Purpose:Schizophrenia is a psychiatric disorder characterized by disordered thoughts, abnormal social behaviors, flat affect, and auditory or visual hallucinations. The current study aims to investigate alterations in brain metabolism in patients near the onset of psychosis (early‐phase psychosis, EPP), to characterize abnormalities during the early stages of schizophrenia. To this end, we used magnetic resonance imaging (MRI) and spectroscopy (MRS) to measure metabolite levels and subsequently monitor the effect of treatment with N‐acetylcysteine (NAC).Methods:Here we report on the cross‐sectional comparison at the baseline scan between 13 healthy controls (mean age = 21.5 yrs) and 28 EPP patients (mean age = 23.9 yrs), within three years of psychotic illness onset. Metabolite levels of glutamine + glutamate (Glx), N‐acetylaspartate (NAA), creatine (Cre), and myo‐inositol (mI) were measured on a Siemens 3T whole‐body scanner with MRS voxels placed in the frontal lobe (size = 2×2×2 cm3; TE = 30ms; TA = 4min).
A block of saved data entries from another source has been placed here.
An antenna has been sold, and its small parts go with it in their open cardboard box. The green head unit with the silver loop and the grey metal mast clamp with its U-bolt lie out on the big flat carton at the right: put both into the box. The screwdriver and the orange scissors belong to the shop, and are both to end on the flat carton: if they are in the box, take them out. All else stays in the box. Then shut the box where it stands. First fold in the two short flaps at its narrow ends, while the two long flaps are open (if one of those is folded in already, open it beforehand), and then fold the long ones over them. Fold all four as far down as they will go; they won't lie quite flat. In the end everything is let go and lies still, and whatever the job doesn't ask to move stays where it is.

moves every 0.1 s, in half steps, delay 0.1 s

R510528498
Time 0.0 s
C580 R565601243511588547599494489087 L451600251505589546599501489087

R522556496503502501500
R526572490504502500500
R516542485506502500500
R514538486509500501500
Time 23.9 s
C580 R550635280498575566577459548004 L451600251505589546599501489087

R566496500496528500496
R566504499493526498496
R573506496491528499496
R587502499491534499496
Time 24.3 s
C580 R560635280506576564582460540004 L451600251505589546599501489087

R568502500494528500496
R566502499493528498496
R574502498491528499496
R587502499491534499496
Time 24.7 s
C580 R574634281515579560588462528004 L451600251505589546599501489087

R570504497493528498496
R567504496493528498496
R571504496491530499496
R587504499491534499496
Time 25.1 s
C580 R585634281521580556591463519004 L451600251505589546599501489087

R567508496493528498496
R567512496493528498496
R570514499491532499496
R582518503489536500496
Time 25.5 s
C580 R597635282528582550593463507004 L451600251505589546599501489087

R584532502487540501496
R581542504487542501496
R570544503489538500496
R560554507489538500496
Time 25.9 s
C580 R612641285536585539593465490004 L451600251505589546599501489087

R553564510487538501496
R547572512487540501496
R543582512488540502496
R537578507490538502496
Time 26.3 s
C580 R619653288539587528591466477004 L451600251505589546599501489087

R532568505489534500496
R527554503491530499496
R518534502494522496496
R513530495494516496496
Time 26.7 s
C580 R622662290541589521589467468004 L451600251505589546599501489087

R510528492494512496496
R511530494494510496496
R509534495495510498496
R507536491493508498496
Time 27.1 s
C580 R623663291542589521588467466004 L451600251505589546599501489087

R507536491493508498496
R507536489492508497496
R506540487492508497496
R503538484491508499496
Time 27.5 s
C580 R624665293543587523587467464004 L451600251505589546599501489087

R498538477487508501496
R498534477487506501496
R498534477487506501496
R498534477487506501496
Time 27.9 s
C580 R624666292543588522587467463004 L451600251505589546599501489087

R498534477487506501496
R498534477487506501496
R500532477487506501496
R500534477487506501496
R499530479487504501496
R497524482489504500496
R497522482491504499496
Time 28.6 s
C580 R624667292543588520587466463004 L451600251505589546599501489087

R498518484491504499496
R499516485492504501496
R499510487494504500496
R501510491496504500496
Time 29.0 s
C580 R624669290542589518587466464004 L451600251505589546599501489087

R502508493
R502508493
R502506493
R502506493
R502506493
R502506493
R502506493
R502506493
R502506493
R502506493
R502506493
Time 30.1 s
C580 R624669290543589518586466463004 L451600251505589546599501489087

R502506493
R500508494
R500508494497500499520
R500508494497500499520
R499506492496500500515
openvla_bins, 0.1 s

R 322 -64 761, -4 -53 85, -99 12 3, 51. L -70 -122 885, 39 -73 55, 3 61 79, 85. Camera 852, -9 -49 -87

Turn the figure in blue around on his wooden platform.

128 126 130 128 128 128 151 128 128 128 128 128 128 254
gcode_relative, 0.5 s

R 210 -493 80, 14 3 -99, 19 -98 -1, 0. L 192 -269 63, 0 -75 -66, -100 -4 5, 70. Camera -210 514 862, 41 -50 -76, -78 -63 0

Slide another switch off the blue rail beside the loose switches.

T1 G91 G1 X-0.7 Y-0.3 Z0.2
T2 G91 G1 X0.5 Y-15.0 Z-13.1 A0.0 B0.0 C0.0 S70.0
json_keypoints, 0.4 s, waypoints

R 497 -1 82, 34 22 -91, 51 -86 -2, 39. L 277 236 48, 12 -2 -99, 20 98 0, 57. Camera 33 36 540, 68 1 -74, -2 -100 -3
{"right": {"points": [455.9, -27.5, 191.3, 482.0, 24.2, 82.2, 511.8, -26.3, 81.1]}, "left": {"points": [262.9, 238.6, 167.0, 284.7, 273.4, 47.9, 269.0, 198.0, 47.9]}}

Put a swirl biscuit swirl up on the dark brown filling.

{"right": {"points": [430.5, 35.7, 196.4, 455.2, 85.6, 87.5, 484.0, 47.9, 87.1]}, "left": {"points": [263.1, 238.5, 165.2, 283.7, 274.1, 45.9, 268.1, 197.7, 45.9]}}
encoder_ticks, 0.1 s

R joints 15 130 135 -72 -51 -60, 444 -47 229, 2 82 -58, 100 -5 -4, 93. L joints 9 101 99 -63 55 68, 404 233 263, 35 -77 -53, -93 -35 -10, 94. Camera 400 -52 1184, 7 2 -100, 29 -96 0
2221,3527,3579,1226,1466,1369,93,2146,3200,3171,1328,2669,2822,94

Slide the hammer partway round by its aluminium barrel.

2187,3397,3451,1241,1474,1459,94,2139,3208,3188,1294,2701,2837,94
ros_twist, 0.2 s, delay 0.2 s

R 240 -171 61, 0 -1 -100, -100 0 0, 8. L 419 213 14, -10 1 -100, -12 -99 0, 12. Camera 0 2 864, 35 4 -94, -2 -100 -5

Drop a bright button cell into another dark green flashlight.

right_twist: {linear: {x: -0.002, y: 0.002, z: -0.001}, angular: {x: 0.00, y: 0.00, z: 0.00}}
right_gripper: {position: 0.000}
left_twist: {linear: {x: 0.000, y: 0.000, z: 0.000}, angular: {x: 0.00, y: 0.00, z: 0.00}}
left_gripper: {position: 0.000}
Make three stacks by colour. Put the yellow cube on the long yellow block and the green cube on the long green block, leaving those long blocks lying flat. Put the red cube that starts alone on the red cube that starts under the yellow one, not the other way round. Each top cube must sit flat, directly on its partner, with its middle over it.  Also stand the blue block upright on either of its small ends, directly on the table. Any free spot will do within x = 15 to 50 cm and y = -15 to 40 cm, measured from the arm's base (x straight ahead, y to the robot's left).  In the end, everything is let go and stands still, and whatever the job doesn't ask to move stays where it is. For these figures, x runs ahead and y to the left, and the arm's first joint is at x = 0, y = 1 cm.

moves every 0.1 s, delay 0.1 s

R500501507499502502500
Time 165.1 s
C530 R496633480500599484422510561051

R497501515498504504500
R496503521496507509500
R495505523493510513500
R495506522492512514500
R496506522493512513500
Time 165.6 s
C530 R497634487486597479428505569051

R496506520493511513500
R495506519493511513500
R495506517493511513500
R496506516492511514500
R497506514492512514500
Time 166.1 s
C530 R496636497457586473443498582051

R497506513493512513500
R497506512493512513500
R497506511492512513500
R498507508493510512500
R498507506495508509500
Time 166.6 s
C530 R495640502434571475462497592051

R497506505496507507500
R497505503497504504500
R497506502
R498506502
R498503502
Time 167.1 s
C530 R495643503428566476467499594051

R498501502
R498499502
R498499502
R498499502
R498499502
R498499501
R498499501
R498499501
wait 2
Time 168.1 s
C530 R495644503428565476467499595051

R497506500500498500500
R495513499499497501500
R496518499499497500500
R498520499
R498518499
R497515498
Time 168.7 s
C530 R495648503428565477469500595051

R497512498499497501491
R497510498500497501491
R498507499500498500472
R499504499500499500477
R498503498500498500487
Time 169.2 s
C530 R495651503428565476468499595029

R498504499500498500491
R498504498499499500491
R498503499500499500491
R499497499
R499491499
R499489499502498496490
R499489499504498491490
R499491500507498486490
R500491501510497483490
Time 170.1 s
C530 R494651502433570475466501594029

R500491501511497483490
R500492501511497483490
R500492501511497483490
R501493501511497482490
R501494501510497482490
Metabolite levels were quantified using LCModel V6.2‐0R, scaled to the internal water signal, and reported in institutional units (i.u.). Comparison of NAA, Cre and Glx levels between the two groups was performed using two‐tailed unpaired t‐tests.Results:A significant decrease of Glx concentration in FEP patients was found (patients: 4.1±1.4 i.u.; controls: 5.2 ± 0.2 i.u.; p=0.04). No significant differences were found at baseline in Cre nor NAA concentrations.Conclusion:Significant decreases in Glx were observed in the frontal lobe of the FEP patients. This decrease supports prior research on schizophrenia in similar cortical regions. The alteration in frontal Glx levels may be involved in the behavioral and cognitive abnormalities. Future steps include investigating the effect of NAC vs. placebo treatment on reversing this decrease in Glx in EPP patients over a 12‐month period.This project is supported by the Stanley Medical Research Institute.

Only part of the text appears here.